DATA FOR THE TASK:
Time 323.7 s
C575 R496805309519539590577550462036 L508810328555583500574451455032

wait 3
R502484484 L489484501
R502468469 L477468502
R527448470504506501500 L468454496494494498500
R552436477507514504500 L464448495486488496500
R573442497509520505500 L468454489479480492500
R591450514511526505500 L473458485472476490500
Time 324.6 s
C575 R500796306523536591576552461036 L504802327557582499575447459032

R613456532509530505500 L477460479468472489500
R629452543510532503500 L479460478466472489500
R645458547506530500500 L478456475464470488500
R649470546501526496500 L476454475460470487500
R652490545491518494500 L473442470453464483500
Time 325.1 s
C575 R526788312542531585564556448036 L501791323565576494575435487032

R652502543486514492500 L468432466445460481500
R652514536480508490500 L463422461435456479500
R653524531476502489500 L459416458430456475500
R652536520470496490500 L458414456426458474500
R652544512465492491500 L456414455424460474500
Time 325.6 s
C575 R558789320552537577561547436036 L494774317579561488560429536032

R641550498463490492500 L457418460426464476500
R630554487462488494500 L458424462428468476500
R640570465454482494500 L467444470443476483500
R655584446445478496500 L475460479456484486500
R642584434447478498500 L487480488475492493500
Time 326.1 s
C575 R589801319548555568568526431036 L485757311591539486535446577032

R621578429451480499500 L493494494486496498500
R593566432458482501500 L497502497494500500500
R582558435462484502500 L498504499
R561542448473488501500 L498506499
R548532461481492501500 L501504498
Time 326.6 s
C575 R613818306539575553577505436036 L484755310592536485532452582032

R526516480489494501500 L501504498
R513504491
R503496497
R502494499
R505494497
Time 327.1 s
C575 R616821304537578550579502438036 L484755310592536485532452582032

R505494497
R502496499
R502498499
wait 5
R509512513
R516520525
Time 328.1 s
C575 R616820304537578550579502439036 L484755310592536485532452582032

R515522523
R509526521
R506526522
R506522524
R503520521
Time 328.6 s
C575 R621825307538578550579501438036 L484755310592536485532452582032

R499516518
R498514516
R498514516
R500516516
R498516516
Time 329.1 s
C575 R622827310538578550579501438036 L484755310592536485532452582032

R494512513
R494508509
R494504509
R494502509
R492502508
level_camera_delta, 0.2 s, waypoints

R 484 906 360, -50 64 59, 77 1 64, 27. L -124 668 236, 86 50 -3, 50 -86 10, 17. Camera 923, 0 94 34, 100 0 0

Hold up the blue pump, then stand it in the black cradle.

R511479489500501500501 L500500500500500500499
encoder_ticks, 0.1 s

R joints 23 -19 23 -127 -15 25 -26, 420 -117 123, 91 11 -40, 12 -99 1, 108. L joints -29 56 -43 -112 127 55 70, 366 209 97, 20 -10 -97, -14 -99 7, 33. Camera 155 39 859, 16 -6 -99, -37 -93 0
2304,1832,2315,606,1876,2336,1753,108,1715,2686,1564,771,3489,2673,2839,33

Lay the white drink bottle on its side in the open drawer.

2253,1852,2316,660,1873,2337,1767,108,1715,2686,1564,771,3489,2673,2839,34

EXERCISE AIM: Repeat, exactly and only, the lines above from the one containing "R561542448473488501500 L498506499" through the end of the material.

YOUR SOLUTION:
R561542448473488501500 L498506499
R548532461481492501500 L501504498
Time 326.6 s
C575 R613818306539575553577505436036 L484755310592536485532452582032

R526516480489494501500 L501504498
R513504491
R503496497
R502494499
R505494497
Time 327.1 s
C575 R616821304537578550579502438036 L484755310592536485532452582032

R505494497
R502496499
R502498499
wait 5
R509512513
R516520525
Time 328.1 s
C575 R616820304537578550579502439036 L484755310592536485532452582032

R515522523
R509526521
R506526522
R506522524
R503520521
Time 328.6 s
C575 R621825307538578550579501438036 L484755310592536485532452582032

R499516518
R498514516
R498514516
R500516516
R498516516
Time 329.1 s
C575 R622827310538578550579501438036 L484755310592536485532452582032

R494512513
R494508509
R494504509
R494502509
R492502508
level_camera_delta, 0.2 s, waypoints

R 484 906 360, -50 64 59, 77 1 64, 27. L -124 668 236, 86 50 -3, 50 -86 10, 17. Camera 923, 0 94 34, 100 0 0

Hold up the blue pump, then stand it in the black cradle.

R511479489500501500501 L500500500500500500499
encoder_ticks, 0.1 s

R joints 23 -19 23 -127 -15 25 -26, 420 -117 123, 91 11 -40, 12 -99 1, 108. L joints -29 56 -43 -112 127 55 70, 366 209 97, 20 -10 -97, -14 -99 7, 33. Camera 155 39 859, 16 -6 -99, -37 -93 0
2304,1832,2315,606,1876,2336,1753,108,1715,2686,1564,771,3489,2673,2839,33

Lay the white drink bottle on its side in the open drawer.

2253,1852,2316,660,1873,2337,1767,108,1715,2686,1564,771,3489,2673,2839,34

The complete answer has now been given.